Trouble nesting expressions in UNIX.

Question

I have the following UNIX statement:

#!/bin/bash
$x=$((grep ^'[a-z]' $1 | wc -l))
echo "$x"

However, I'm getting an error message relating to a missing operand whenever I try to run the script. Is there any way to assign a variable a value like so in UNIX?

EDIT:

Well, it became clear to me that grep cannot seem to examine single words, which is what I originally intended to do. Is there a UNIX command that anyone can point me to that deals with searching for a pattern in a word? I'm trying to make some unix code that can tell if a word passed to a script starts with a number. What UNIX call would be the most helpful?

Answer 1

Instead of wc you can use grep -c.

Answer 2

You don't put $ in front of the variable being assigned:

> $x=$(echo -en "1\n2\n3" | grep 3)
bash: =3: command not found
> x=$(echo -en "1\n2\n3" | grep 3)
> echo $x
3

When you write $x before $x exists, it seems to be expanded to nothing; this is why the first line is fully evaluated to just =3.

Answer 3

This should work ok

#!/bin/bash
x=$(grep ^'[a-z]' $1 | wc -l)
echo "$x"

Note that $ is not needed when assigning to variables and the extra () is not needed as well.

Answer 4

I believe your remaining problem is that $( ... ) and $(( ... )) are two very different things. The former does command substitution, which is what you want. The latter does arithmetic. Try this:

#! /bin/sh

x=$(grep -c '^[a-z]' "$1")
echo "$x"

I also don't know why you had the caret outside the single quotes; that could cause problems with some shells (where caret either does history expansion or is an alias for |), I think bash is not one of those shells but there's no reason to tempt fate.

Obligatory tangential advice: When expanding shell variables, ALWAYS put them inside double quotes, unless you specifically need word splitting to happen. (This is why I changed $1 to "$1". Without that change, your script would break if you gave it a file with a space in its name.)

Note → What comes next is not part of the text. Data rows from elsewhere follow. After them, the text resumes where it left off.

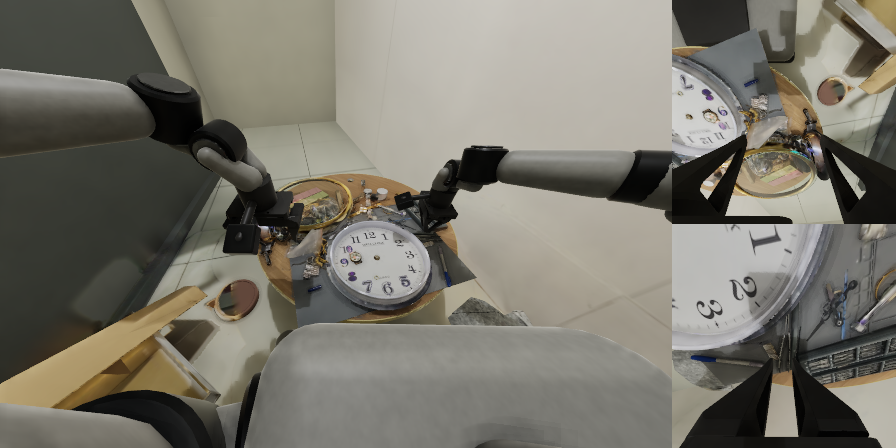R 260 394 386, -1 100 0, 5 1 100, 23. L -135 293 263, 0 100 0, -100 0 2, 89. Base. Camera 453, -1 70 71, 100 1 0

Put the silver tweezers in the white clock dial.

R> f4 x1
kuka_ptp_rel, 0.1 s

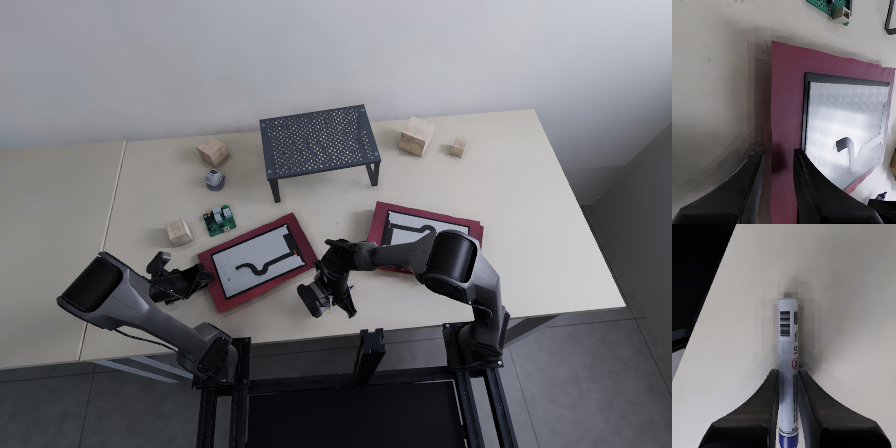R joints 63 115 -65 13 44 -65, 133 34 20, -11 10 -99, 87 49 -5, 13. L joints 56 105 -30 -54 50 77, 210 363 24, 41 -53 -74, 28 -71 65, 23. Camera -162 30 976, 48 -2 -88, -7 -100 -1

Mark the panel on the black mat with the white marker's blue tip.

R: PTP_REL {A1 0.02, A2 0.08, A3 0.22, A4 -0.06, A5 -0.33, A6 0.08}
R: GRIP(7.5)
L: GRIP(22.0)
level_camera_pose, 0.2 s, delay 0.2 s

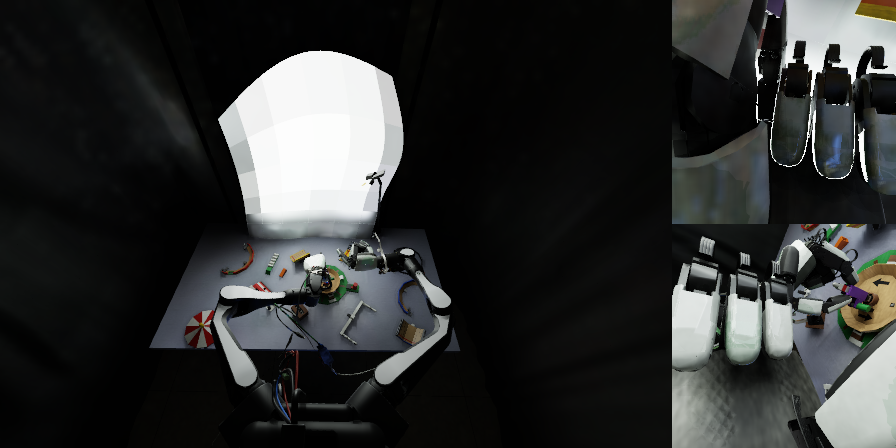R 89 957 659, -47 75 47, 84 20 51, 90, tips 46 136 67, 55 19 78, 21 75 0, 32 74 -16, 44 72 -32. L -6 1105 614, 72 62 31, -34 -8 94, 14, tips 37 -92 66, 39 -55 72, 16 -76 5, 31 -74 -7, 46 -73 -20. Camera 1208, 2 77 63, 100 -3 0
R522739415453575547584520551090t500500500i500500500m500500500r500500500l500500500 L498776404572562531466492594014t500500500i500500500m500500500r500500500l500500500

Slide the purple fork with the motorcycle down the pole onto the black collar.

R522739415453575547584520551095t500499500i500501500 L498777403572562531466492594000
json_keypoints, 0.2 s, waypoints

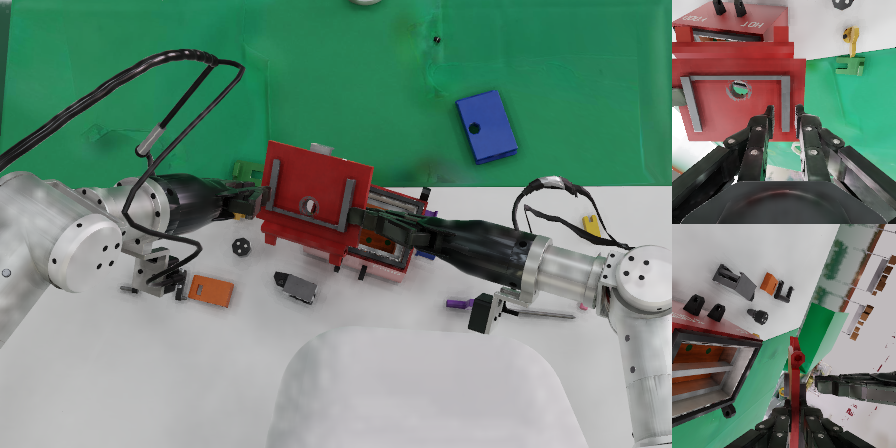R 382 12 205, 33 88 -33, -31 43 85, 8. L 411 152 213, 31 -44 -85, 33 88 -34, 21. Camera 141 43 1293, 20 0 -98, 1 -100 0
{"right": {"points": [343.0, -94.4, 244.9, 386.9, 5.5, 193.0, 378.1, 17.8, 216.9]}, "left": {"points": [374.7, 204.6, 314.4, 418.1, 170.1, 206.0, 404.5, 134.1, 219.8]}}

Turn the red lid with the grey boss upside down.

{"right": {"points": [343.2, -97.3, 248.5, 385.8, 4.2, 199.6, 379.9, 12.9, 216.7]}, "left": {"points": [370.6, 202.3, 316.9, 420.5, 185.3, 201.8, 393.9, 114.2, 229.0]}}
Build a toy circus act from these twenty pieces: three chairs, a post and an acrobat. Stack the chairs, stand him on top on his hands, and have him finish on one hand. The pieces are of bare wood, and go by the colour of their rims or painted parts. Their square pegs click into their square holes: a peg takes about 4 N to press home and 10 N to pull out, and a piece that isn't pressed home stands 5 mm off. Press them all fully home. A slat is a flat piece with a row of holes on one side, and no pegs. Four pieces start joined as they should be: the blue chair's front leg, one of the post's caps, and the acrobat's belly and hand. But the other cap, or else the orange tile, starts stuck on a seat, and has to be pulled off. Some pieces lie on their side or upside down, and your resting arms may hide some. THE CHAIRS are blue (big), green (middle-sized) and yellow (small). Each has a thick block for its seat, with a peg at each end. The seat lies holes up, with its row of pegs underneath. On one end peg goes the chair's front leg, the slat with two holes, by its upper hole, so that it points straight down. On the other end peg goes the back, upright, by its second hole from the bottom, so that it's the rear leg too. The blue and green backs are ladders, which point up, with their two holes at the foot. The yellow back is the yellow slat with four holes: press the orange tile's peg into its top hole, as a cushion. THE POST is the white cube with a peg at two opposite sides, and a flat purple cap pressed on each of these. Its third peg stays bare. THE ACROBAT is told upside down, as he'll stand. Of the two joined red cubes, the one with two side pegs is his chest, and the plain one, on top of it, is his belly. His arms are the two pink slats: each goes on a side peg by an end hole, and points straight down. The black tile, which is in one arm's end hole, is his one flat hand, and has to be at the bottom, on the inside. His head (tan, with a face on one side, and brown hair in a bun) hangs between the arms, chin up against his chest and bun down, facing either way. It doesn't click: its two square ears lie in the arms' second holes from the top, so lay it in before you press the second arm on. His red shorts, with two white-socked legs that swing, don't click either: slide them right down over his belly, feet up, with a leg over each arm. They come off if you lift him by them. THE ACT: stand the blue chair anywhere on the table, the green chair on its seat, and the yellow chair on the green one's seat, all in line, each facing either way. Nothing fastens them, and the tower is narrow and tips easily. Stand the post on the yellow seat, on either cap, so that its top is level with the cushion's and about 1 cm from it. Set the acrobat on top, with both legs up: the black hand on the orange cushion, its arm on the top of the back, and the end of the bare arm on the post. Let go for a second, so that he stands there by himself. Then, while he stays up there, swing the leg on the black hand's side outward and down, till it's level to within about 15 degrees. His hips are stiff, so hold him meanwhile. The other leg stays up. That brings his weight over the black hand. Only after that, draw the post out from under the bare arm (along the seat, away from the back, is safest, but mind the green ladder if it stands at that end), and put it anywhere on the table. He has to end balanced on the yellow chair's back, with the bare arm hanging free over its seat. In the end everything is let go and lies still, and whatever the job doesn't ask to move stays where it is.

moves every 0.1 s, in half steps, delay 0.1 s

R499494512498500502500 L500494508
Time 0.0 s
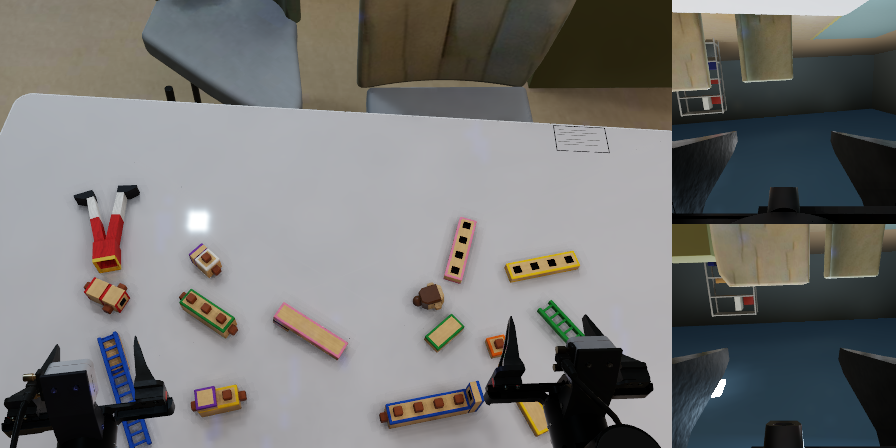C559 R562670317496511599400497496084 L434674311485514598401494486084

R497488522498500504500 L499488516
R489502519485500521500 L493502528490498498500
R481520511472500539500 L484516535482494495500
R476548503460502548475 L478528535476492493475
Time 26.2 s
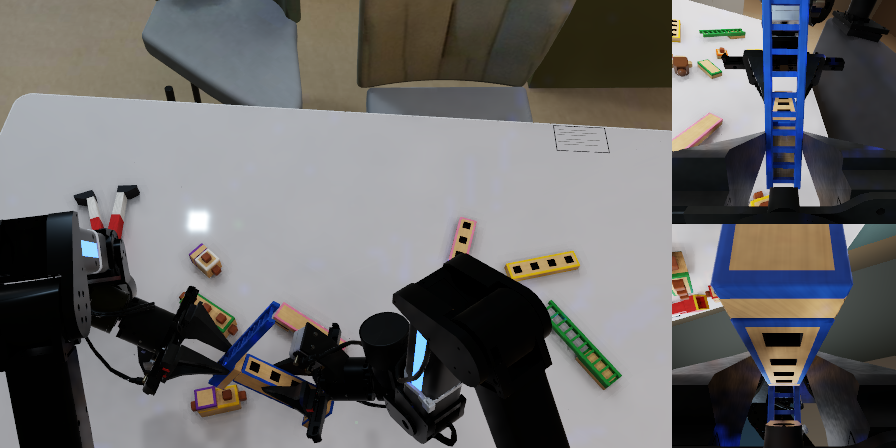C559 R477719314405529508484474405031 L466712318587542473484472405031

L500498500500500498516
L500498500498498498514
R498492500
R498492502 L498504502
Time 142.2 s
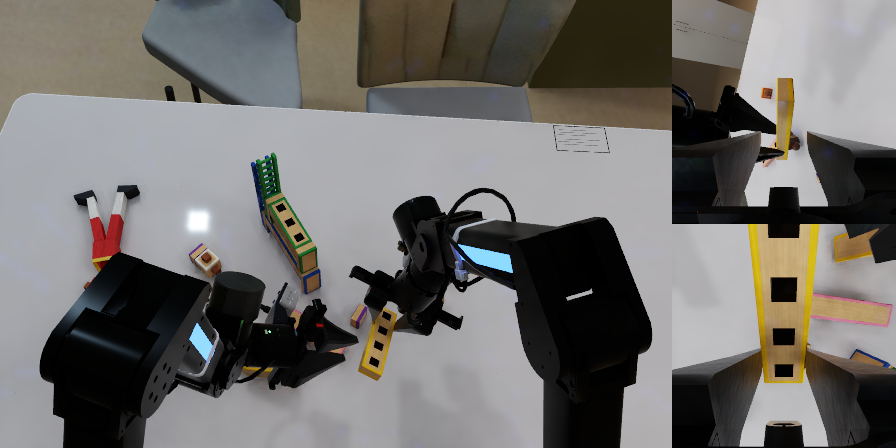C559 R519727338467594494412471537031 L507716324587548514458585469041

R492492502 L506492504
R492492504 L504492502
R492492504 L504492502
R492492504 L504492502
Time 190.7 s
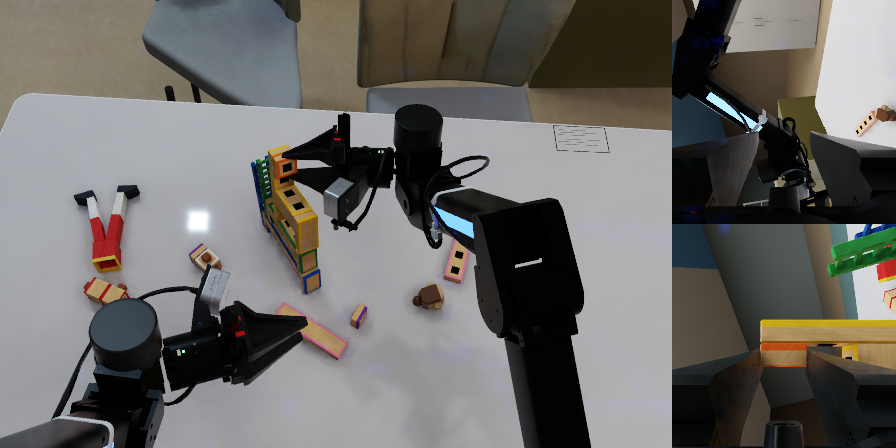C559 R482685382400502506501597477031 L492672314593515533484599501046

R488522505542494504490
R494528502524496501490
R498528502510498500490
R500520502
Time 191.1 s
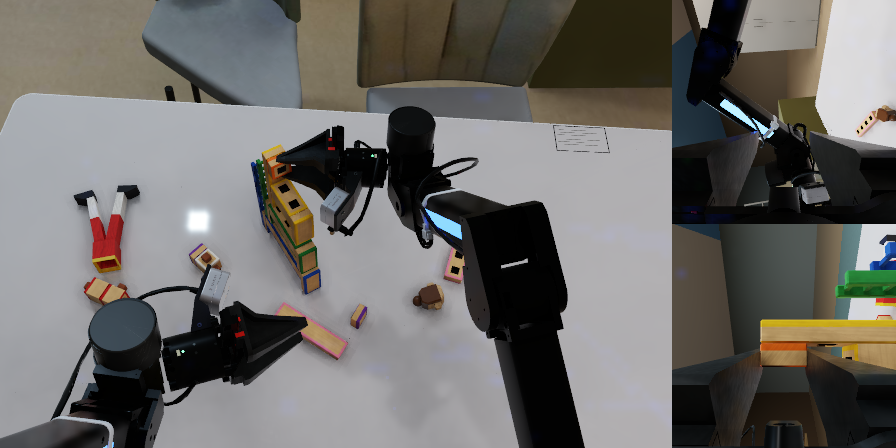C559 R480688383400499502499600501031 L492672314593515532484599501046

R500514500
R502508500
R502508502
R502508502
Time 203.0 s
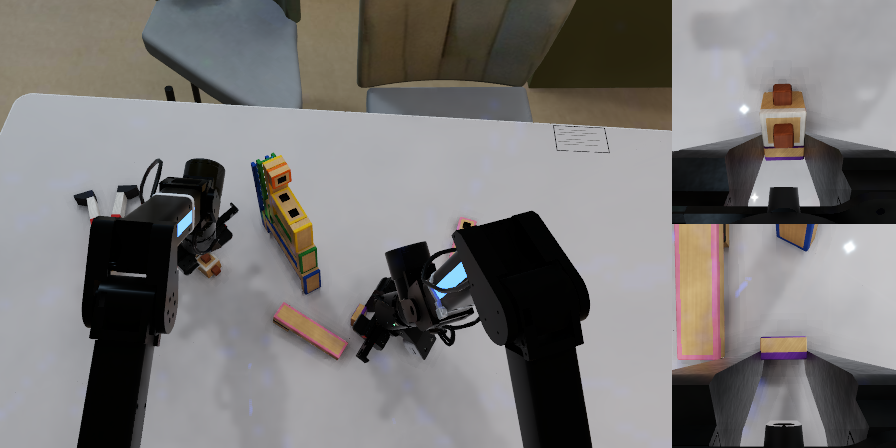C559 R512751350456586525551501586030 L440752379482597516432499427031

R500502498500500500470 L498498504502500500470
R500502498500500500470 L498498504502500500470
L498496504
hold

EDIT: Now you say you want to know if a word passed to a script starts with a number. By "passed to a script" I am going to assume you mean like this:

./script WORD

The easiest way to do that does not involve grep or command substitution at all:

#! /bin/sh

case "$1" in
    [0-9]*)  
        echo "Starts with a number"
    ;;
    *)
        echo "Doesn't start with a number"
    ;;
esac

Yes, the "case" syntax is gratuitously different from everything else in shell; if you want an internally consistent language, Python is waiting for you thataway. The patterns you put before each open paren are globs, not regexes. If you need a regex, you have to do something more complicated, e.g.

#! /bin/sh

if [ $(expr "$1" : '^[0-9]\{3,5\}x') -gt 0 ]; then
    echo "Starts with a three-to-five digit number followed by an x"
fi

Some people say that it is unnecessary to put quotes around the variable expansion that goes between case and in. They are technically correct but should be ignored anyway, because that's one too many warts to remember. Other people say that you can put an open parenthesis before each glob and then your editor will not get grumpy about the mismatched parentheses. I approve of editor non-grumpiness, but I don't know how portable that variation is.

Answer 5

x=$(grep '^[a-z]' "$1" | wc -l)

or just one awk command

x=$(awk '/^[a-z]/{c++}END{print c}')

Answer 6

Zack has the right approach using case. bash has more pattern matching operators:

shopt -s extglob

var="foobar"
if [[ "$var" == @([a-z]*) ]]; then
    echo "var starts with a letter"
fi

In the bash man page, read about [[ under "Compound Commands", and the "Pattern Matching" section.